The real magic of a Merkle Tree is that any of the original data included in the tree can be checked against the single remaining hash of a Merkle Tree: the “Merkle Root,” even without requiring any of the other data hashed into the Merkle Tree. You just need to know where in the tree to find the hash.
The second piece of the puzzle is establishing when that Merkle Tree was created.
Bitcoin’s Blockchain
Establishing when a Merkle Tree came into existence is done by utilizing the power of Bitcoin’s blockchain. Literally, Bitcoin’s power-consuming, proof-of-work system guarantees that data must have existed at a certain point in time.
The Bitcoin blockchain is essentially a cryptographic structure, just like a Merkle Tree. But while a Merkle Tree merges hashes into a single compact hash, the blockchain merges them into a timeline. Each Bitcoin block is hashed and included in the next block. That block is hashed too and included in the block after that.
Meanwhile, Bitcoin’s proof of work makes it so that each of these blocks requires real resources to mine. Right now, this already costs thousands, perhaps even tens of thousands, of dollars per block.
This is what makes Bitcoin’s history immutable.
“Changing history,” for example, by removing a transaction from an old block, cannot be done by simply removing that transaction. That would entirely change the hash of the block that included the transaction, invalidating that block. That would in turn invalidate the subsequent block as well, as it doesn’t include the valid hash from the previous block, and as such it would invalidate all blocks that came after it.
Instead, the only way to change Bitcoin’s history is to completely re-mine it. An old transaction can only be “removed” from a block by mining that same block again, without the transaction. And then you’d need to mine the next block, and the block after that … all the way until you’ve mined the longest chain. (Technically, the chain with the most accumulated proof of work.)
This will become very expensive very quickly. Even without any competing miners, proof of work requires that re-mining a day of Bitcoin’s history should cost hundreds of thousands of dollars’ worth of energy. With competing miners to catch up on, you need at least a majority of hash power.
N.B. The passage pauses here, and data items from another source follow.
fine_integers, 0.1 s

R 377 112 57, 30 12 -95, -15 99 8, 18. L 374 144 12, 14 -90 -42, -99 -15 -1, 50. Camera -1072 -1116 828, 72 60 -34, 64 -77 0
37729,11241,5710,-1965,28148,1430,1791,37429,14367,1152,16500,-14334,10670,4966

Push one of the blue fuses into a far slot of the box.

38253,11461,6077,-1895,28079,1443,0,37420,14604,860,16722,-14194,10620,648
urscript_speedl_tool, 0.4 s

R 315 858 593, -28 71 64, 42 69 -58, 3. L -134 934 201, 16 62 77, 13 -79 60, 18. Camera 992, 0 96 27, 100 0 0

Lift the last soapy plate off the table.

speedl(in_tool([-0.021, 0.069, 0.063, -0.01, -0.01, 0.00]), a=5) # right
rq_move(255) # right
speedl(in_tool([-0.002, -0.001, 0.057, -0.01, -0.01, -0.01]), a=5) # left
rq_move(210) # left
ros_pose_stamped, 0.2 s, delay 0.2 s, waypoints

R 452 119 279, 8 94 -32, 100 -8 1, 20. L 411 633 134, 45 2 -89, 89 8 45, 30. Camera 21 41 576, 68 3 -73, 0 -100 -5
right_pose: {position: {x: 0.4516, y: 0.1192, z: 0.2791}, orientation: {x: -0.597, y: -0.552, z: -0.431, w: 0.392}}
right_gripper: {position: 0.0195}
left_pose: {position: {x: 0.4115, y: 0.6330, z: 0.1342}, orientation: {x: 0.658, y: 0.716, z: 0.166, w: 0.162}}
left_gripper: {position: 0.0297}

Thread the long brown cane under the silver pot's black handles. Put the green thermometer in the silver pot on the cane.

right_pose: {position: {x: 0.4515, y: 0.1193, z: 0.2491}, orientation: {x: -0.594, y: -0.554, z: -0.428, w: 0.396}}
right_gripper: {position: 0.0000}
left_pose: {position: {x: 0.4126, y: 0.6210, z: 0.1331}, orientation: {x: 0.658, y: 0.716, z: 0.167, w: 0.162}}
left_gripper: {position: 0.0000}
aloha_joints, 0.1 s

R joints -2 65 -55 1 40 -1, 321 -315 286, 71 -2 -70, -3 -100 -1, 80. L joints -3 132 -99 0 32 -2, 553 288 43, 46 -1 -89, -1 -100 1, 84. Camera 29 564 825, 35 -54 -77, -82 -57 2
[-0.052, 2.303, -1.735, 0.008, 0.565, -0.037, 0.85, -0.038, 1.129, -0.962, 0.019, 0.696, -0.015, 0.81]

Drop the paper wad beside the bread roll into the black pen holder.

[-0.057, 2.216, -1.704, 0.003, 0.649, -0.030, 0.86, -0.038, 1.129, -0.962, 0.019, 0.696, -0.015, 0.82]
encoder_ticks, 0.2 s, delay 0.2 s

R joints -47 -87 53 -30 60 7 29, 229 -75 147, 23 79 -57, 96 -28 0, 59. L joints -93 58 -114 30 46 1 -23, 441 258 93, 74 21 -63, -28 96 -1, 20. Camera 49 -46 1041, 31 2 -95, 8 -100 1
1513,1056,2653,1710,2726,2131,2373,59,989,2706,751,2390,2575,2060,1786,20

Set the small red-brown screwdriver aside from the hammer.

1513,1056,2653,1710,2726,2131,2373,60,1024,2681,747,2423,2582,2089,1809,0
Especially with competing miners, rewriting even a couple weeks of Bitcoin history is practically unaffordable for anyone … never mind re-writing a couple of years.
And to top if off, re-writing this much history would be very obvious too. Many Bitcoin users would notice and would possibly take precautions to make it impossible.
OpenTimestamps
OpenTimestamps combines the magic of Merkle Trees with the immutability of Bitcoin’s blockchain.
To showcase it, Todd took 750,000,000 hashes of files from the Internet Archive last week to combine them all into one Merkle Tree. The “root” of that tree, then, was placed into a Bitcoin transaction. He sent that transaction over the Bitcoin network to have it included in the Bitcoin blockchain. This is now a couple of weeks ago and virtually impossible to ever revert.
As a result, almost the entire Internet Archive is now hashed into Bitcoin’s blockchain. Anyone can take any document from the Internet Archive and verify that it existed in its current form four weeks ago. If the hash checks out, the document has not been altered since, nor could it have been created later.
Finally, to make this timestamp actually useful, the OpenTimestamps team — specifically Riccardo Casatta, Luca Vaccaro and Igor Barinov — created an accessible search interface and an in-browser timestamp verifier. With it, anyone can easily browse through the Internet Archive’s database and immediately see whether the records check out with the corresponding hash, as embedded in Bitcoin’s blockchain.
For the first time in history, historical archived data cannot be altered without being noticed.